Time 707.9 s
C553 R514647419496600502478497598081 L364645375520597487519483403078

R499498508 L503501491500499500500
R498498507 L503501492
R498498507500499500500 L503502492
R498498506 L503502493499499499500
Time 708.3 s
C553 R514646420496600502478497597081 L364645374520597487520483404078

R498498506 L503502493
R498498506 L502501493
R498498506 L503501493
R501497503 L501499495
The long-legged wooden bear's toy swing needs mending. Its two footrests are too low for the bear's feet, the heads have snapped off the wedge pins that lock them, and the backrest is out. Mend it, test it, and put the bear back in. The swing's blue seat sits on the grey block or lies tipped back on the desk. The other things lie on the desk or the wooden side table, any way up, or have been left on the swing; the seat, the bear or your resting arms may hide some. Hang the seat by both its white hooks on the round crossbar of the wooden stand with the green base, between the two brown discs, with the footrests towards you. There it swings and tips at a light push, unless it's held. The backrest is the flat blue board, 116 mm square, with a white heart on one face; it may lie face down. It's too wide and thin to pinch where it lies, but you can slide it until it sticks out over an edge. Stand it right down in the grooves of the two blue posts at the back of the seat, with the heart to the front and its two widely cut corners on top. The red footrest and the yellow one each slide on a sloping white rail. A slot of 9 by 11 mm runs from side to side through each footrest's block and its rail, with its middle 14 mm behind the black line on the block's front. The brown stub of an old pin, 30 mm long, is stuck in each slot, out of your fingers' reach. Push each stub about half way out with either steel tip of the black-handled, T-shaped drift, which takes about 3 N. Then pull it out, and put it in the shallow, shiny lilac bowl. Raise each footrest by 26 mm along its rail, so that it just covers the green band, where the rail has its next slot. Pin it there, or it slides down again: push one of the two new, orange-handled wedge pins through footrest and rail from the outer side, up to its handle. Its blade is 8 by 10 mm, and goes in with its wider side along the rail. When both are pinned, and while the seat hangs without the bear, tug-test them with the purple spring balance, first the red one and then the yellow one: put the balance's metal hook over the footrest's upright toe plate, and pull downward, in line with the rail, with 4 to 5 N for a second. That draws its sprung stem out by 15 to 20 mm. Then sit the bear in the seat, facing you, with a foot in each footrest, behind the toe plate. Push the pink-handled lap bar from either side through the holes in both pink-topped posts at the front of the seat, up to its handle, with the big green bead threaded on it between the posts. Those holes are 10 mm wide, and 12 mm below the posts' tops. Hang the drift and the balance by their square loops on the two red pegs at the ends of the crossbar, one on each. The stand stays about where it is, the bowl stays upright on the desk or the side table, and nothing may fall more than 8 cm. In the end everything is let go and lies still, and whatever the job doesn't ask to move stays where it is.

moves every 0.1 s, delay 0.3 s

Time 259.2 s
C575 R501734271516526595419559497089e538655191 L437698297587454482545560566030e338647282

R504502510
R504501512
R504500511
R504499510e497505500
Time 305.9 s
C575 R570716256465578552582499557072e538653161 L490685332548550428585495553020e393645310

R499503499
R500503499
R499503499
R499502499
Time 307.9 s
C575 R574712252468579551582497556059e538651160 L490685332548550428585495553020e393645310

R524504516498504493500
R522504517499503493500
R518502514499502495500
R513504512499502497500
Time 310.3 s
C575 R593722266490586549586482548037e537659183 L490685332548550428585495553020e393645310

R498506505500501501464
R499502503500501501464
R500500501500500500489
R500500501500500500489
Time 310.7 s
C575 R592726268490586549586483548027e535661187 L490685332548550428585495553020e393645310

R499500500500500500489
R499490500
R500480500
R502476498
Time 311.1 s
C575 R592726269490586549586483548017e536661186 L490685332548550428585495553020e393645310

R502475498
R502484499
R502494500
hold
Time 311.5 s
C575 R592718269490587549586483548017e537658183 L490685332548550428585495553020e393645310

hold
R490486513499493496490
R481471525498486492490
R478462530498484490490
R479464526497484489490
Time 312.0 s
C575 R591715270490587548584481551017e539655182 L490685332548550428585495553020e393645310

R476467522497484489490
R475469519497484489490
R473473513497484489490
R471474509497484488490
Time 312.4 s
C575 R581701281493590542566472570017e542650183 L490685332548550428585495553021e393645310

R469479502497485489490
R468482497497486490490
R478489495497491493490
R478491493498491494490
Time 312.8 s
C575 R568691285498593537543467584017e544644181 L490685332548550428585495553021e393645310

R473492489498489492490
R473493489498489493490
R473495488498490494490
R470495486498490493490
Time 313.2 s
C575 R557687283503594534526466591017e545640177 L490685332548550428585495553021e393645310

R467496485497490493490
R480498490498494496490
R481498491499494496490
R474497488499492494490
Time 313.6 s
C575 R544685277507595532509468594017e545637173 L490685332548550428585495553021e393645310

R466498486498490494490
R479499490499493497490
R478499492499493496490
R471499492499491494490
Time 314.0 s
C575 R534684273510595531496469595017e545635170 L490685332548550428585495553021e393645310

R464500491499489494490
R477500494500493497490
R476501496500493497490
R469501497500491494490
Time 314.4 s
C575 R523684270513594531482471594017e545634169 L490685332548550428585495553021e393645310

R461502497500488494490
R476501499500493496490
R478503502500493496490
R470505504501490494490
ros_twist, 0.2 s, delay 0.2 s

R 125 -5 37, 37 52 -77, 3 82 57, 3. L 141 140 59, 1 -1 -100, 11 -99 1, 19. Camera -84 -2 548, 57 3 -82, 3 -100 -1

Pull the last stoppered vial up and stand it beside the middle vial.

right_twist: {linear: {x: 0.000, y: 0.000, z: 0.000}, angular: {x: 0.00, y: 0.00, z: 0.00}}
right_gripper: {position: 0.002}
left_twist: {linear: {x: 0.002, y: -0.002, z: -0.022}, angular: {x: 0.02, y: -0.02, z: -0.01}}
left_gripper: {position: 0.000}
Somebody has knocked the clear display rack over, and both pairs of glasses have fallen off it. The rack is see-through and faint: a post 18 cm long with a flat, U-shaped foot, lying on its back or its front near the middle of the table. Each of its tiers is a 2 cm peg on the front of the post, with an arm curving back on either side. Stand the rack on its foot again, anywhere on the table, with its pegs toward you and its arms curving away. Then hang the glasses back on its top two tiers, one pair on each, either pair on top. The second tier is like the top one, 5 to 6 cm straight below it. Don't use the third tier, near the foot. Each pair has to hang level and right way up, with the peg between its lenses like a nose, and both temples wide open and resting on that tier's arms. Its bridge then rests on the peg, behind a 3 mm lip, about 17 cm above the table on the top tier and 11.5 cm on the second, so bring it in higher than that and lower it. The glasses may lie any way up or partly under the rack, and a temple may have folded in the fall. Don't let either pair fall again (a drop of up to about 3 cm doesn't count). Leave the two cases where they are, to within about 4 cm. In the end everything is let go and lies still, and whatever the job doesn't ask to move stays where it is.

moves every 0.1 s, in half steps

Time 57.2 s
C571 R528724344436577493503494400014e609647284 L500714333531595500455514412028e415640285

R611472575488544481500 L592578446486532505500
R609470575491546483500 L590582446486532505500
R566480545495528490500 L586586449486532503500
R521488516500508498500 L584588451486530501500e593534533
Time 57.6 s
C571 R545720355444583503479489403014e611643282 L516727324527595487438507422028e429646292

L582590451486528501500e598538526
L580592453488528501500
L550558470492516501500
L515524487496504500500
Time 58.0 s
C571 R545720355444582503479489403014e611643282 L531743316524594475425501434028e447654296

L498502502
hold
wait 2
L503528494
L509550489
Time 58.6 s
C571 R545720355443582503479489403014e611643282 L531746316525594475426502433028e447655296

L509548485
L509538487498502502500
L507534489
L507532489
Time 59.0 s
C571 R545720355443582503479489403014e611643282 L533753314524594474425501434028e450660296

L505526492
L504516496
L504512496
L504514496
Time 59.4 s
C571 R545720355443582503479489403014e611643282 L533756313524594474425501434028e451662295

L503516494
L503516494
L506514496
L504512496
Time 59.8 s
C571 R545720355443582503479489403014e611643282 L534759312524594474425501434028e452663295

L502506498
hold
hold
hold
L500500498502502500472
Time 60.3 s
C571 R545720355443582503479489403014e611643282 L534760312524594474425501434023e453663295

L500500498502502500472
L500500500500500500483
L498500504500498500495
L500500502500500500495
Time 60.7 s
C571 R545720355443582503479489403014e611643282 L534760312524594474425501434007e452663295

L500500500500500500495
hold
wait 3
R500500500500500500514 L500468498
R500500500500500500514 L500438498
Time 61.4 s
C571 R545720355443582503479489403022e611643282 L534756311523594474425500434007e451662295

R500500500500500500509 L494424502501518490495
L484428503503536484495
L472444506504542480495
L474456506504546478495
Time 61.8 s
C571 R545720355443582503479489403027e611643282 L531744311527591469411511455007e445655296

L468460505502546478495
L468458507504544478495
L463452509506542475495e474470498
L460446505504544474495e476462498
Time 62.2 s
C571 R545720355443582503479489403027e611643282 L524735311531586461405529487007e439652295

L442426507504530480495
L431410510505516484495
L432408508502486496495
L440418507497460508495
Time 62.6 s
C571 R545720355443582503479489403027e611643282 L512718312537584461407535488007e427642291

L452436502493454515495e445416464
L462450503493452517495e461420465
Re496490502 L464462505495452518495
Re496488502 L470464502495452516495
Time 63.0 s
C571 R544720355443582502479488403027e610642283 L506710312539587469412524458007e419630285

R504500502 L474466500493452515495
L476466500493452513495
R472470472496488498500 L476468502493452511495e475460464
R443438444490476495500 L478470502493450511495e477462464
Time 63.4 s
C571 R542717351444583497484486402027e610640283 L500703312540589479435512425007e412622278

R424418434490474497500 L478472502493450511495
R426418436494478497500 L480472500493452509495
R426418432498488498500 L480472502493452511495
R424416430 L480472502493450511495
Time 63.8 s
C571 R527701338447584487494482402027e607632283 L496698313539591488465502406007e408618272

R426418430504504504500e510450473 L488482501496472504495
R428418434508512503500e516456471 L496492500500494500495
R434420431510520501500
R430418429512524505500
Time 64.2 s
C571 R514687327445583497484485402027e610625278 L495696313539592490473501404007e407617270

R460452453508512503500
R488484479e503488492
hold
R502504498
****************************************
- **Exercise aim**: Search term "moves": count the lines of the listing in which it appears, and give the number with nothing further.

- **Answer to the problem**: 2